The Federal Reserve expects banking organizations to calculate
their best estimates of scenario-adjusted Probability of Default
and Loss Given Default as of January 1, 2023. Data to be submitted
to the Federal Reserve must be prepared in good faith using
reasonable efforts to conform with the CSA instructions. Unlike the
stress testing conducted through the FR Y-14 information collection
process, the Federal Reserve will not require an organization’s
chief financial officer to attest to the information submitted for
the CSA.
Additionally, the CSA exercise requires participants to submit
responses to qualitative questions focused on four primary areas:
(1) governance and risk management, (2) measurement methodologies,
(3) results, and (4) lessons learned and future plans. The
governance and risk management section will discuss the
organization’s current practices with respect to managing
climate-related financial risks, such as how the organization uses
climate scenario analysis to inform its business decisions. The
measurement methodologies section seeks information about
approaches that the organization used in estimating results for
each scenario within the two modules. The results section requires
the participating organization to provide a narrative description
of the results under each scenario. Finally, the lessons learned
and future plans section covers issues including how the banking
organization expects to use climate scenario analysis to inform its
future business decisions and what other approaches or
considerations the organization may employ in any future similar
exercise.
Conclusion
The CSA will only affect six of the largest banking
organizations in the United States and, even then, should not have
regulatory or supervisory consequences.

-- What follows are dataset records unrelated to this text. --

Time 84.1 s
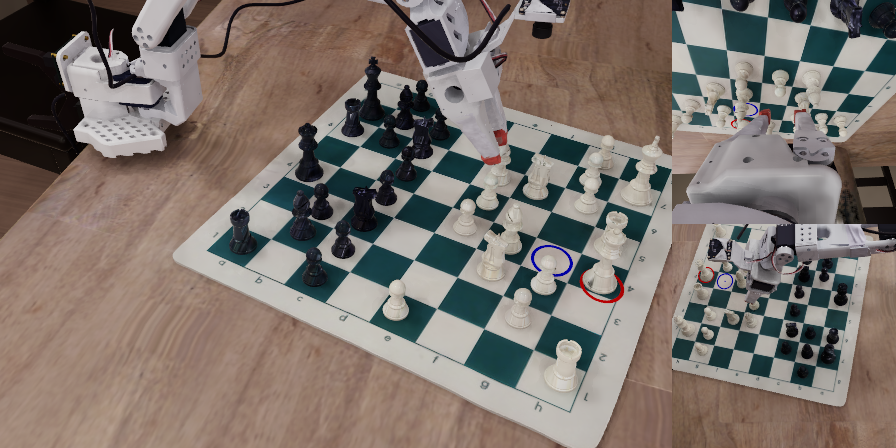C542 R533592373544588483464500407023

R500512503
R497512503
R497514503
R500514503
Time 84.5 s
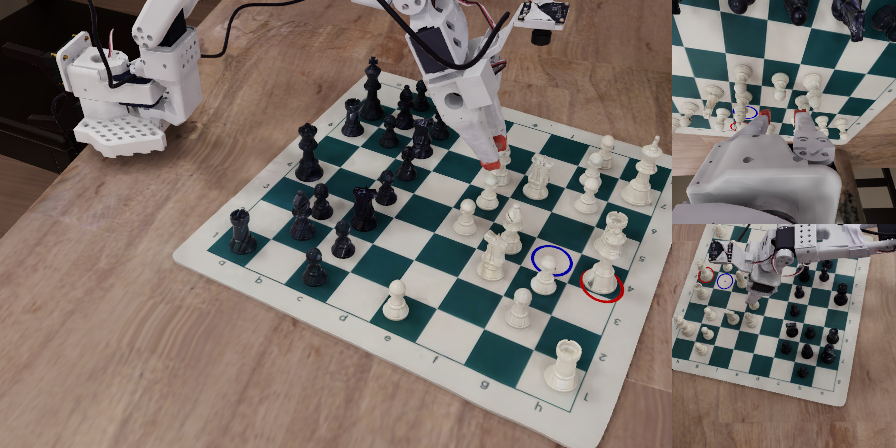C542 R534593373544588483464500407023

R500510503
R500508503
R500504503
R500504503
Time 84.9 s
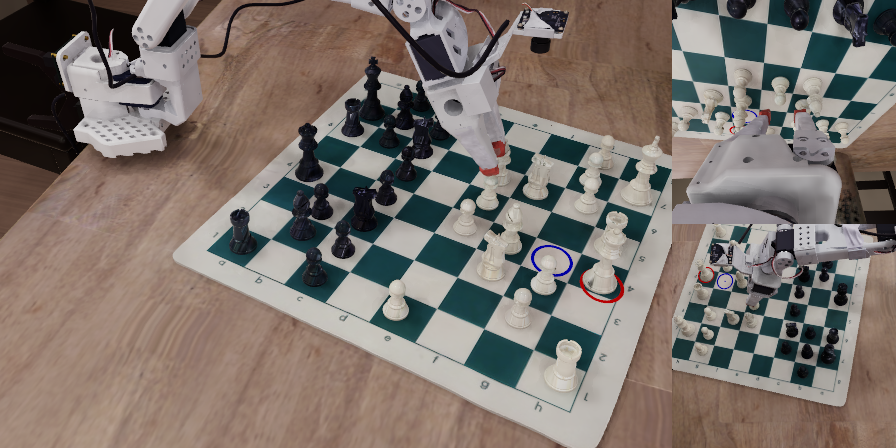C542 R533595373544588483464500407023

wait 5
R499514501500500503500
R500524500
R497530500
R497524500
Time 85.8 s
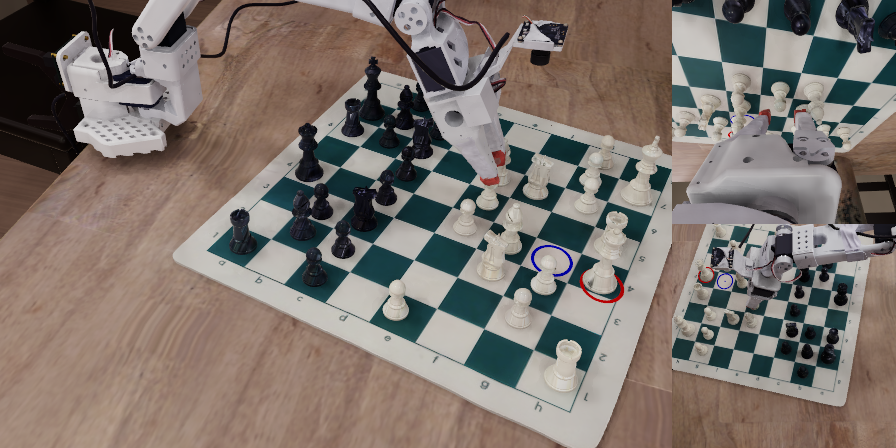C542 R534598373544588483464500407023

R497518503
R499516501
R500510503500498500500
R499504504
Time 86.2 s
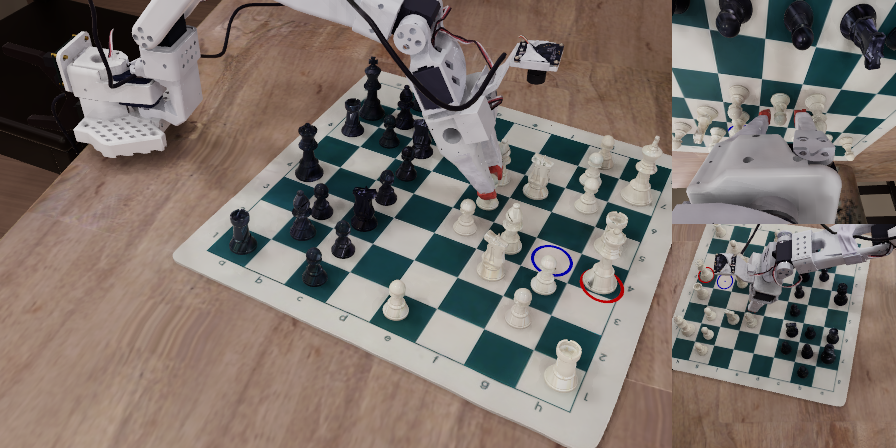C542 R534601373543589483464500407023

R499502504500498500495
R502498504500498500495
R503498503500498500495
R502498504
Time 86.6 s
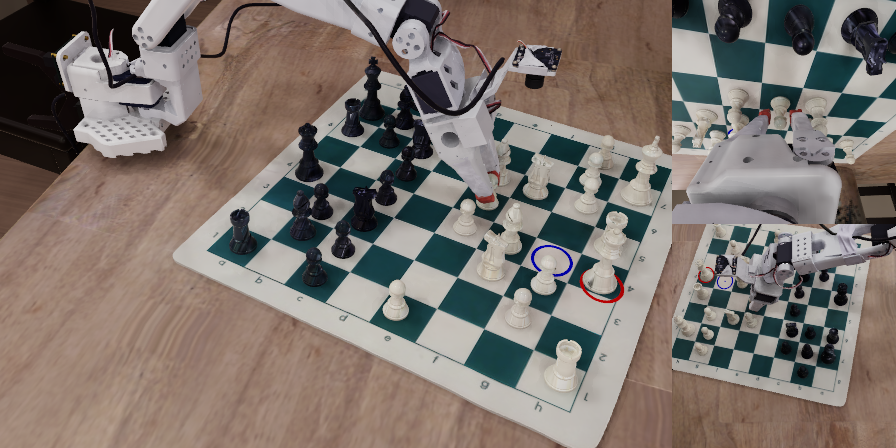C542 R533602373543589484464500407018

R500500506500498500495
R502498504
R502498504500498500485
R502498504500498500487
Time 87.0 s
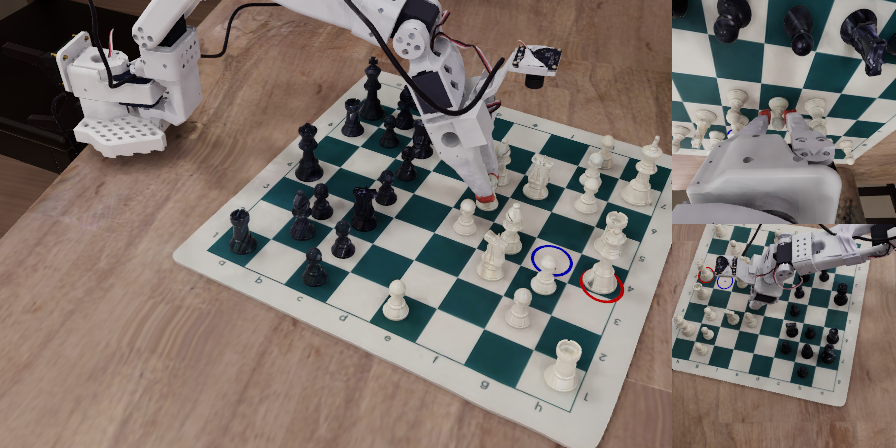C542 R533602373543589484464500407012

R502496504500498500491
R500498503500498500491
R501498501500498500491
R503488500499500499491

However, much as capital
stress testing was once limited to a small number of banks, we
expect that supervisory expectations for climate scenario analysis
will continue to expand. Therefore, other banking organizations may
consider reviewing the CSA instructions to understand how the
Federal Reserve is thinking about scenario design and analysis.
The CSA instructions indicate that the submissions will focus on
changes to risk metrics rather than estimates of losses. This
limited ambition may reflect the difficulty in quantifying the
long-term consequences of climate change over the relatively short
horizons used in scenario analysis. Additionally, it may help to
head off concerns that regulators are implicitly discouraging
banking organizations from making certain loans based on the size
of the losses estimated through scenario analysis. Given the
politically charged nature of environmental, social and governance
(“ESG”) issues, including Chairman Powell’s recent
declaration that the Federal Reserve “will not be a climate
policymaker,” it is not surprising that the CSA is carefully
drafted to address limited aspects of climate-related financial
risk management.4
Footnotes
1. Press Release, Federal Reserve Board provides
additional details on how its pilot climate scenario analysis
exercise will be conducted and the information on risk management
practices that will be gathered over the course of the exercise
(Jan. 17, 2023), https://www.federalreserve.gov/publications/climate-scenario-analysis-exercise-instructions.htm.
2. See our Legal Update on the OCC exercise: https://www.mayerbrown.com/en/perspectives-events/publications/2022/01/us-occ-extends-climate-risk-survey.
3 See our Legal Update on NGFS scenario: https://www.mayerbrown.com/en/perspectives-events/publications/2021/06/network-for-greening-the-financial-system-issues-second-iteration-of-climate-scenarios.
4. Victoria Guida, Powell vows that Fed “will not be
a climate policymaker,” Politico (Jan. 10, 2023).